There is already a “paradigm shift” in Muslim theological and jurisprudential scholarship. Much scholarship has been unearthed from the Islamic classical tradition and knowledge and understandings produced over the past two decades point to the possibility and potential for deriving concepts of equality and justice from within an Islamic framework.

What Musawah hopes to do is to build this growing international discourse on equality and justice in Islam, and create a very visible national, regional and international presence of a movement led by Muslim women.

Musawah calls for equality, non-discrimination, justice and dignity as the basis of all human relations; full and equal citizenship for every individual; and marriage and family relations based on principles of equality and justice, with men and women sharing equal rights and responsibilities.

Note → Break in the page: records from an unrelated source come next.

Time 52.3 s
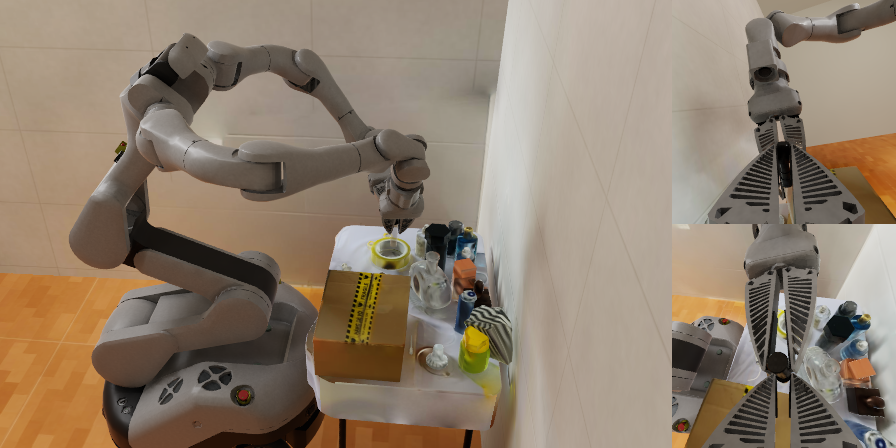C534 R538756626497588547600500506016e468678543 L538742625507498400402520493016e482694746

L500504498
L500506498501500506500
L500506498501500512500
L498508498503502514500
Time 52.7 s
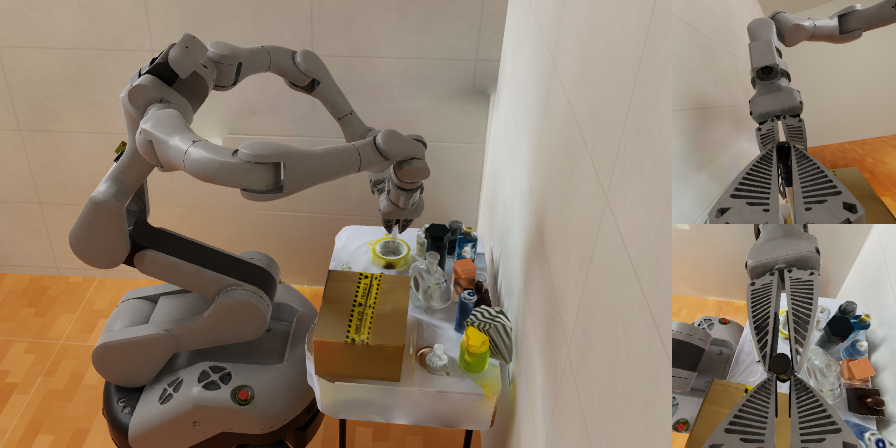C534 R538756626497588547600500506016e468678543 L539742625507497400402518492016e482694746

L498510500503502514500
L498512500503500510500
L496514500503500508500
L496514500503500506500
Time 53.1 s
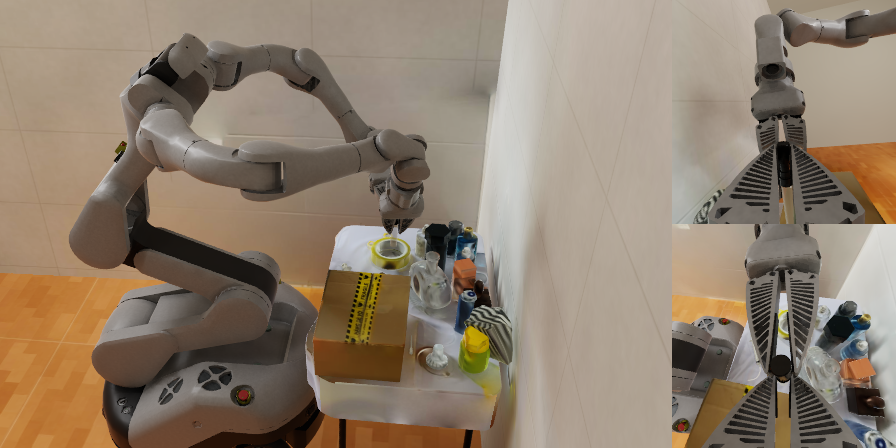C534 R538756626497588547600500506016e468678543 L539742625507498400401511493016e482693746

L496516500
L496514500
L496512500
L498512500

Musawah is based on the principle that equality in the family is possible through a holistic framework that is consistent with Islamic teachings, universal human rights principles, fundamental rights guarantees, and the lived realities of women and men.

Since so much of the injustice against Muslim women and the resistance to law reform are justified in the name of Islam, Musawah is a knowledge-building movement with a key focus on acquiring knowledge and understanding why equality and change are possible and necessary within Islam.

The Musawah Framework for Action points the way. It highlights key Quranic values of equality, justice, dignity, love and compassion and basic concepts in Islamic legal theory which can lay the foundation for the claim that family laws and practices can be changed to reflect the lived realities of Muslims today.

The resource book for the movement, Wanted: Equality and Justice in the Muslim Family, contains a unique collection of seven analytical papers which provide substantive arguments why equality and justice are possible within an Islamic framework, and why they are necessary given the socio-economic realities of today’s Muslim societies.

Change the perception

The third Musawah publication, Home Truths, contains reports submitted by women’s groups in 31 Muslim countries and communities, providing a picture of what needs to be changed in their family laws and practices to ensure equality and justice and what opportunities are available at the national level to help make this happen.

The empowering Musawah video, which brought tears to the guests at the gala welcome dinner, are already much in demand as a teaching aid by the academics present.

The video dramatically projects the revolutionary message of equality revealed by the Quran in seventh century Arabia and the key achievements of women’s groups in Muslim countries to reform discriminatory family laws over the past decades.

Shame on those who speak in the name of Islam but have nothing more to offer than to perpetuate the stereotypical image of the religion as violent, intolerant and misogynistic.

At a time of Islamophobia where Muslims are stereotyped as fanatical and backward, and Muslim women as oppressed and victimised, Muslims should celebrate Musawah as a historic moment in a Muslim world where authoritarianism, oppression and discrimination reign.

Musawah, too, brings international recognition to Malaysia as one of the few Muslim countries where democratic space exists for such a groundbreaking event to take place.

Activists and scholars from 13 Asian, 14 Middle Eastern and 14 African countries attended Musawah, plus those from the Pacific, North America and Europe. Of the 47 countries represented, 32 were members of the OIC. We are a strong representation of voices from the Muslim world, in majority and minority contexts.

It is our prayer that Musawah as a global movement will lead to that day when those in the Muslim world will realise that women’s demands for equality and justice are neither alien nor a threat to Islam. They are rooted in the Islamic tradition, and they are what it takes for us to be respected as human beings of equal worth and dignity in the world.

Equality and justice are non-negotiable – and these values must be at the core of what it means to be Muslim today.